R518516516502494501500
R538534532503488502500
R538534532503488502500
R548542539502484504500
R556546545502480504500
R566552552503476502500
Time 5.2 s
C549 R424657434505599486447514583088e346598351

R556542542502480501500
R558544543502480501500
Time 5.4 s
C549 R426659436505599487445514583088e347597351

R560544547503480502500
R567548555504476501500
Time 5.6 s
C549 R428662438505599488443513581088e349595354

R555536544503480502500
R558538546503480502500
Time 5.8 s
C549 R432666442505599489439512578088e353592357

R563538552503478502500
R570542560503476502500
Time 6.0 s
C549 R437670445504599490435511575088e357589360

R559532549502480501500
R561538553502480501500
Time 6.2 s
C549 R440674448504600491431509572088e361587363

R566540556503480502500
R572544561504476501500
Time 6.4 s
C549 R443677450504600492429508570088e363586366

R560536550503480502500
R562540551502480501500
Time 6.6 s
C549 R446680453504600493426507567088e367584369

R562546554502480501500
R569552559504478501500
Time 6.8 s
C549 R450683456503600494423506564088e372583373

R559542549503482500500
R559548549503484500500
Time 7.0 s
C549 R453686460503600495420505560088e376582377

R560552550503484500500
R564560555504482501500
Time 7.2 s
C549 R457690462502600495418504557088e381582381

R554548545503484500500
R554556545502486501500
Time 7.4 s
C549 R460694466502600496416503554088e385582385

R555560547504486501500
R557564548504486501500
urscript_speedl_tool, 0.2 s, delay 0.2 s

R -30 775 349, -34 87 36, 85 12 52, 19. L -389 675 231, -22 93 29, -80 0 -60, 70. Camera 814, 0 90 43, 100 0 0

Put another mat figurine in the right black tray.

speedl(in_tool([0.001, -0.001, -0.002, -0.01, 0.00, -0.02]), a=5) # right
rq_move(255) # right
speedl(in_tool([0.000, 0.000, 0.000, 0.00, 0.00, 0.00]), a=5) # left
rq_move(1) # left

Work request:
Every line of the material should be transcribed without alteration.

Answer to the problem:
R518516516502494501500
R538534532503488502500
R538534532503488502500
R548542539502484504500
R556546545502480504500
R566552552503476502500
Time 5.2 s
C549 R424657434505599486447514583088e346598351

R556542542502480501500
R558544543502480501500
Time 5.4 s
C549 R426659436505599487445514583088e347597351

R560544547503480502500
R567548555504476501500
Time 5.6 s
C549 R428662438505599488443513581088e349595354

R555536544503480502500
R558538546503480502500
Time 5.8 s
C549 R432666442505599489439512578088e353592357

R563538552503478502500
R570542560503476502500
Time 6.0 s
C549 R437670445504599490435511575088e357589360

R559532549502480501500
R561538553502480501500
Time 6.2 s
C549 R440674448504600491431509572088e361587363

R566540556503480502500
R572544561504476501500
Time 6.4 s
C549 R443677450504600492429508570088e363586366

R560536550503480502500
R562540551502480501500
Time 6.6 s
C549 R446680453504600493426507567088e367584369

R562546554502480501500
R569552559504478501500
Time 6.8 s
C549 R450683456503600494423506564088e372583373

R559542549503482500500
R559548549503484500500
Time 7.0 s
C549 R453686460503600495420505560088e376582377

R560552550503484500500
R564560555504482501500
Time 7.2 s
C549 R457690462502600495418504557088e381582381

R554548545503484500500
R554556545502486501500
Time 7.4 s
C549 R460694466502600496416503554088e385582385

R555560547504486501500
R557564548504486501500
urscript_speedl_tool, 0.2 s, delay 0.2 s

R -30 775 349, -34 87 36, 85 12 52, 19. L -389 675 231, -22 93 29, -80 0 -60, 70. Camera 814, 0 90 43, 100 0 0

Put another mat figurine in the right black tray.

speedl(in_tool([0.001, -0.001, -0.002, -0.01, 0.00, -0.02]), a=5) # right
rq_move(255) # right
speedl(in_tool([0.000, 0.000, 0.000, 0.00, 0.00, 0.00]), a=5) # left
rq_move(1) # left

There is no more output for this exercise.